STEP09 ATLAS ATLAS logbook CMS WLCG Blogs


Monday:

Attendance: local(Jamie, Lola, Simone, Gang, Ewan, Edoardo, Patricia, Roberto, Julia, Harry, Andrea, Jean-Philippe, Jacek, Maria, Dirk , Markus, Diana, Olof (chair));remote(Gonzalo, Michael, Andreas Heiss, John Kelly, Jos, Ronald).

Experiments round table:

  • ATLAS - (Simone) Announcements:
    • NIKHEF - Hoang informed ATLAS that the DC move has completed. Ronald: confirm that the move has completed and the WNs are being brought back.
    • New version of the ATLAS site services is running in the french cloud since a week. Will now change to use LFC bulk inserts.
    • Reminder: tomorrow there will be the name change for BNL at 15:00 CEST (09:00 EDS). Sites are reminded to run the script 15 minutes after the start, i.e. 15:15. The Procedure is documented at https://twiki.cern.ch/twiki/bin/view/LCG/FtsProcedureSiteNameChange

  • ALICE - (Patricia) still finding small issues in the ALIEN configuration which prevents from starting the production. This is central configuration fault, not sites' problems (many sites have asked). The two WMSes for ALICE use in France are completely dead. For grid33 @ LAL a GGUS ticket 51107 has been submitted. Patricia discovered just before this meeting that the other one was also dead (GGUS ticket will be submitted). CREAM CE at CERN issues: ticket for ce201 has to be reopened over the Weekend. Seems to be some grid-proxies related problem... POST-MEETING: France has confirmed that both WMS@FRANCE are in scheduled downtime

Sites / Services round table:

  • PIC (Gonzalo) - NTR
  • BNL (Michael) - name change already mentioned
  • FZK (Andreas) - short downtime for the CE pointing to SL5 cluster. Still installing the remaining WNs to SL5, which will continue up end of the week. SE down time for SRM upgrade. Scheduled for 30 minutes tomorrow morning.
  • RAL (John) - scheduled an 'at risk' intervention for one of the tape robots tomorrow to fix the damages from the leak.
  • NIKHEF - NTR
  • ASGC (Gang) - CMS migration started again. 2000 files have been migrated.
  • CERN (Ewan) - CASTORCMS default pool was overloaded this morning.

  • Network: (Edoardo)
      Since 24/8/2009 14:00CEST, the CERN LHCOPN routers are announcing the prefix 128.142.0.0/16 together with the previous, more specific 128.142.128.0/17.
      The BGP announcement of the old prefix will be stopped only when all the Tier1s will have acknowledged of being receiving and using the new /16.
     The new address space is needed for the new servers that will soon be installed in the CERN computer centre.
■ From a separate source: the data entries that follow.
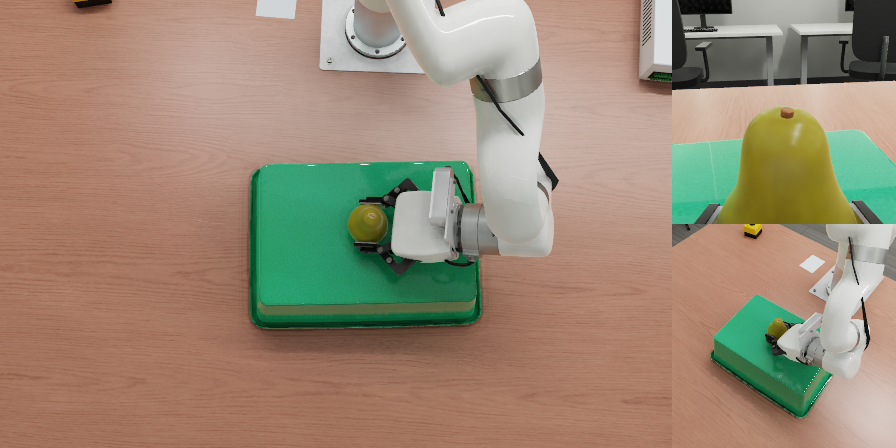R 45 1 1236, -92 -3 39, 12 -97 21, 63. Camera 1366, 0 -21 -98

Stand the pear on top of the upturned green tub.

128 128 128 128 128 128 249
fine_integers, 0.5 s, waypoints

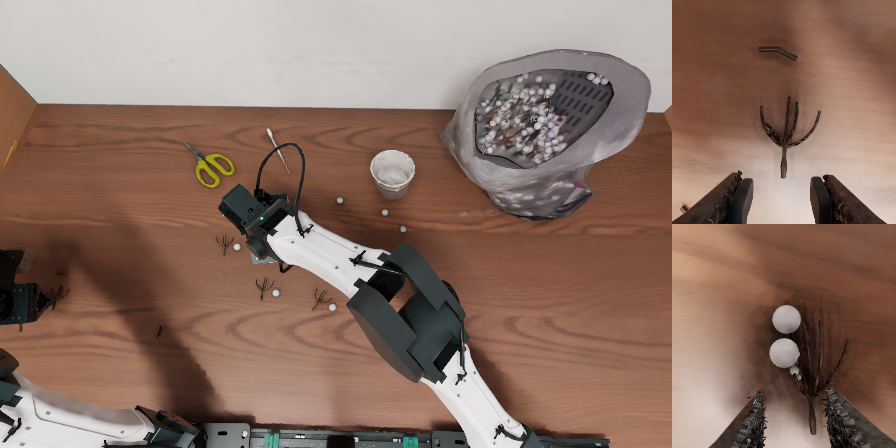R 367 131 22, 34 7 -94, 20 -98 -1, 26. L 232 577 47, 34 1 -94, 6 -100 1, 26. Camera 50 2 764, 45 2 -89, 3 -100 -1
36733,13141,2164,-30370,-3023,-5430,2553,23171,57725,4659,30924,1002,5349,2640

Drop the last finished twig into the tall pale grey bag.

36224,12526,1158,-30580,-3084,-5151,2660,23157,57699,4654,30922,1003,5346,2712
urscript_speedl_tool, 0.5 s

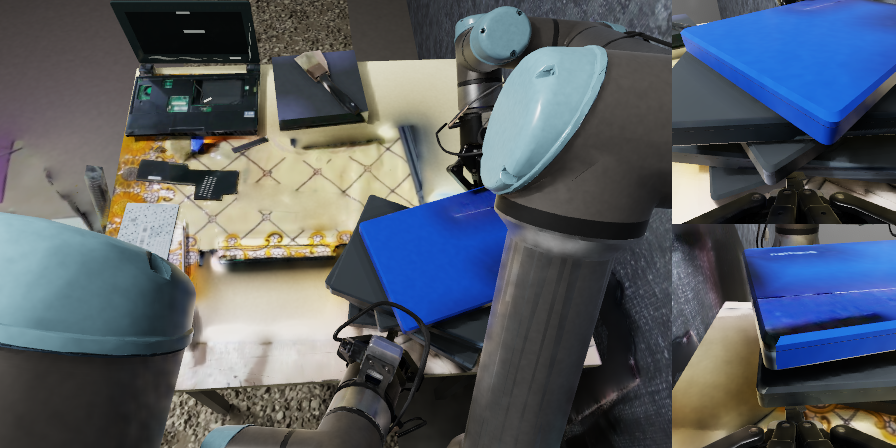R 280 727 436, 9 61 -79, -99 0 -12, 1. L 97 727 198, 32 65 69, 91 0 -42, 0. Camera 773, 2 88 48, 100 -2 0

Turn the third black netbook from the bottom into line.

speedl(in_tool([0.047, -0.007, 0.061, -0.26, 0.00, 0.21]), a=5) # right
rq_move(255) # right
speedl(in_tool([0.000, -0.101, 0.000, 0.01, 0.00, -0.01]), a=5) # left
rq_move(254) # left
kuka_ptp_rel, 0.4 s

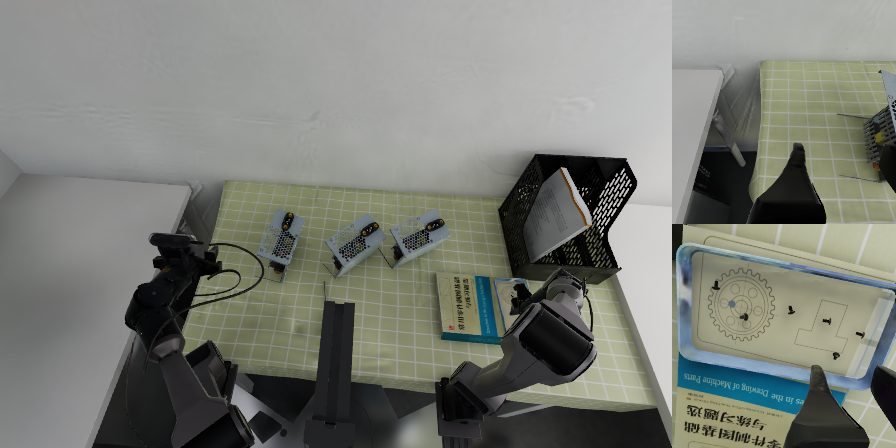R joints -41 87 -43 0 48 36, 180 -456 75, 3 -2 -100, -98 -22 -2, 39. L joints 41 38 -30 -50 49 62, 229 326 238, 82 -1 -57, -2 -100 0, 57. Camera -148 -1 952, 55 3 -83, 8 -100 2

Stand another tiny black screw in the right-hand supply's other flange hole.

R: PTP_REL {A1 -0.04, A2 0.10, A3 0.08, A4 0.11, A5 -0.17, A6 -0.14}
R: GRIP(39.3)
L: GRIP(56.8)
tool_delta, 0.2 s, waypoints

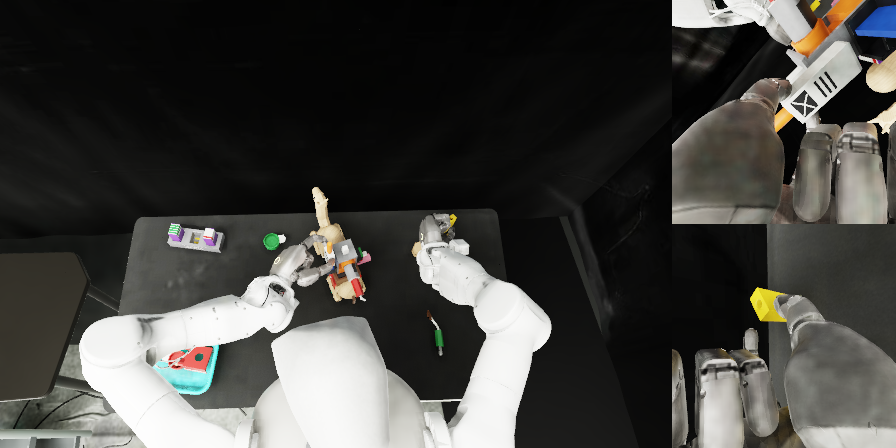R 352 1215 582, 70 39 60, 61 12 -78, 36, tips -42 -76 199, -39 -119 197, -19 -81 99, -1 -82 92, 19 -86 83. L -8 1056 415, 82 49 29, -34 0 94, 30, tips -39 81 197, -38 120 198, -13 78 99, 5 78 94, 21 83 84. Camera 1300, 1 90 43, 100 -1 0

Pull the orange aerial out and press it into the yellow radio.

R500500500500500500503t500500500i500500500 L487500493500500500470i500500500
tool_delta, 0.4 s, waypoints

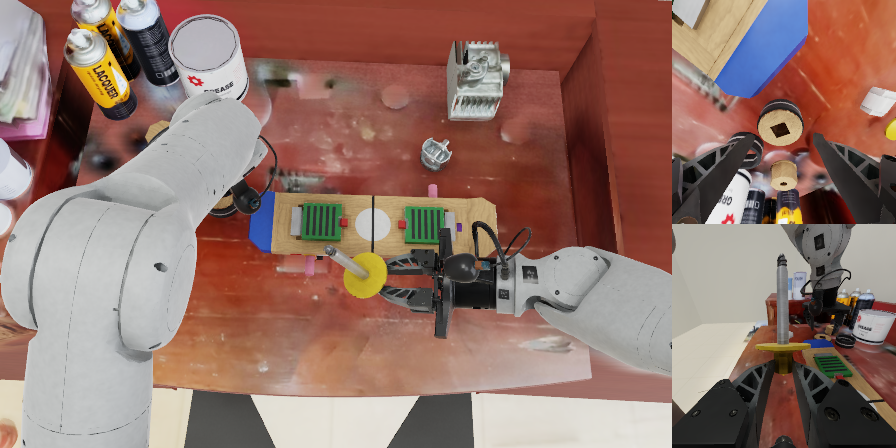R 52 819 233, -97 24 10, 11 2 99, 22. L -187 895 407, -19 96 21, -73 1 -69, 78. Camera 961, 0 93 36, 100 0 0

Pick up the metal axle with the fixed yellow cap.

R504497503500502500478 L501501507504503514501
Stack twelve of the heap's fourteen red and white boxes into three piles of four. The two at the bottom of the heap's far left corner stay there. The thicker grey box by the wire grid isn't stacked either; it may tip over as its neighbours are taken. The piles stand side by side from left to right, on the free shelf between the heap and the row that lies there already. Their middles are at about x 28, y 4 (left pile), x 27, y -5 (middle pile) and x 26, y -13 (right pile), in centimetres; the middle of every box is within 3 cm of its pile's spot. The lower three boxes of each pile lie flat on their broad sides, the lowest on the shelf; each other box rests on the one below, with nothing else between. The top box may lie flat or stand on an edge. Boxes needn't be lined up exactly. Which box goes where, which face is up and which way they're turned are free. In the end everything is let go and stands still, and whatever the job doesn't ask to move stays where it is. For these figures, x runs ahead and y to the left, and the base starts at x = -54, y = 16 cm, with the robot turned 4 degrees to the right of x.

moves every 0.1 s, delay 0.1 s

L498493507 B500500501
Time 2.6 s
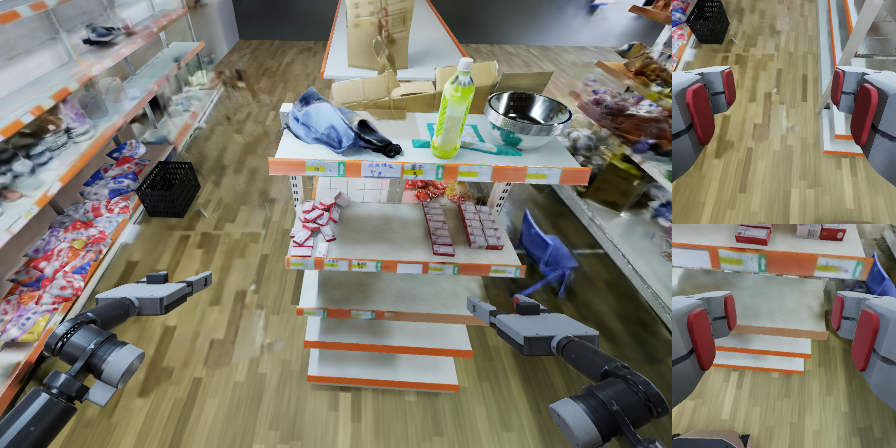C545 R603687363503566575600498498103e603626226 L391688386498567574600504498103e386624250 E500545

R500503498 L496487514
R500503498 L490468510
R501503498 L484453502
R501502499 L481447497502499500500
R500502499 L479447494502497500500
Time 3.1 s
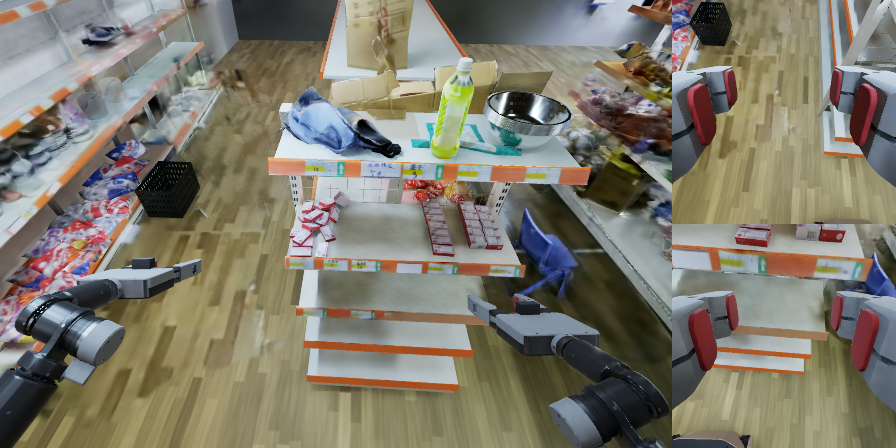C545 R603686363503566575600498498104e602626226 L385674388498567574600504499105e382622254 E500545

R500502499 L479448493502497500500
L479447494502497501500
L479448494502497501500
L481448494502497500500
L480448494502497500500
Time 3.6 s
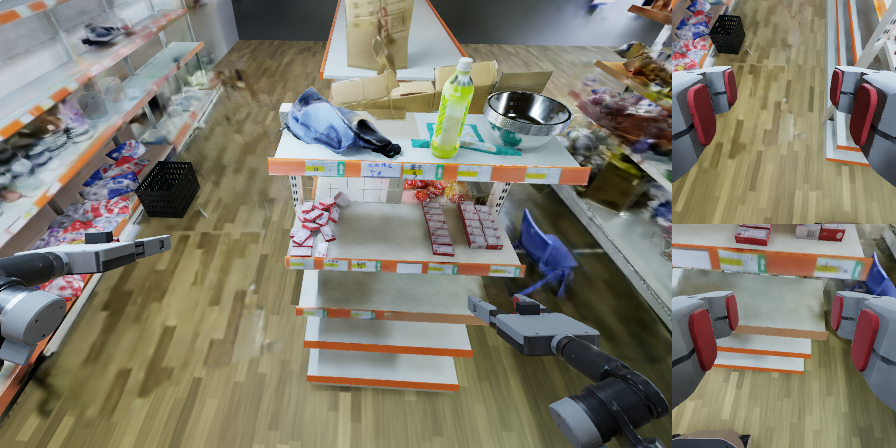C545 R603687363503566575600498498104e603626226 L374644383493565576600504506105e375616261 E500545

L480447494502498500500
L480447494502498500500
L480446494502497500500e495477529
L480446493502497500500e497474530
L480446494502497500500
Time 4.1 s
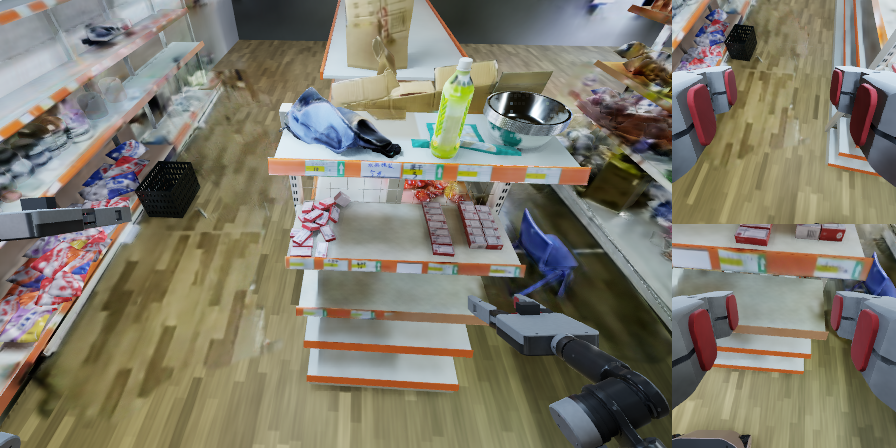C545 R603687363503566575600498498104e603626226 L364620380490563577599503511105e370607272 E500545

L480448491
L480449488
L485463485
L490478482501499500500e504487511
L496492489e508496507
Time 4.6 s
     The intervention is documented here: https://gus.fzk.de/pages/ticket_lhcopn_details.php?ticket=50916
  • New router tomorrow put in production starting at 10am.

  • middleware: (Markus) WMS 3.2 released

AOB:

  • Maria: Do ATLAS and BNL want to run an alarm ticket test tomorrow late afternoon after the name change in order to assure the work-flow is ok after the change. Simone and Michael agree.

Tuesday:

Attendance: local(Simone, Gang, Dirk, Jamie, Maria, Harry, Patricia, Roberto, Maria, Julia, Dan, Olof (chair));remote(Gonzalo, Tiju, Daniele, Brian, Andreas).

Experiments round table:

  • ATLAS - (Simone) only concern: one tier-2 (Milano) failing all transfers due to SRM errors. FTS 2.2 testing: no problems seen here at CERN and the checksum functionality was successfully tested yesterday with dCache sites. Still need to test with DPM. In summary, the tests looks promising. Roberto: did you test with StorM? no. Simone thinks we need to foresee a stress-test with FTS 2.2 the two first weeks of Septembers. Brian: does this mean that ATLAS will require minimum version of DPM 1.7.2? Simone: we still need to verify that it works with DPM. In any case, the ATLAS production system does not require the checksum checks but will use it if the SE supports it.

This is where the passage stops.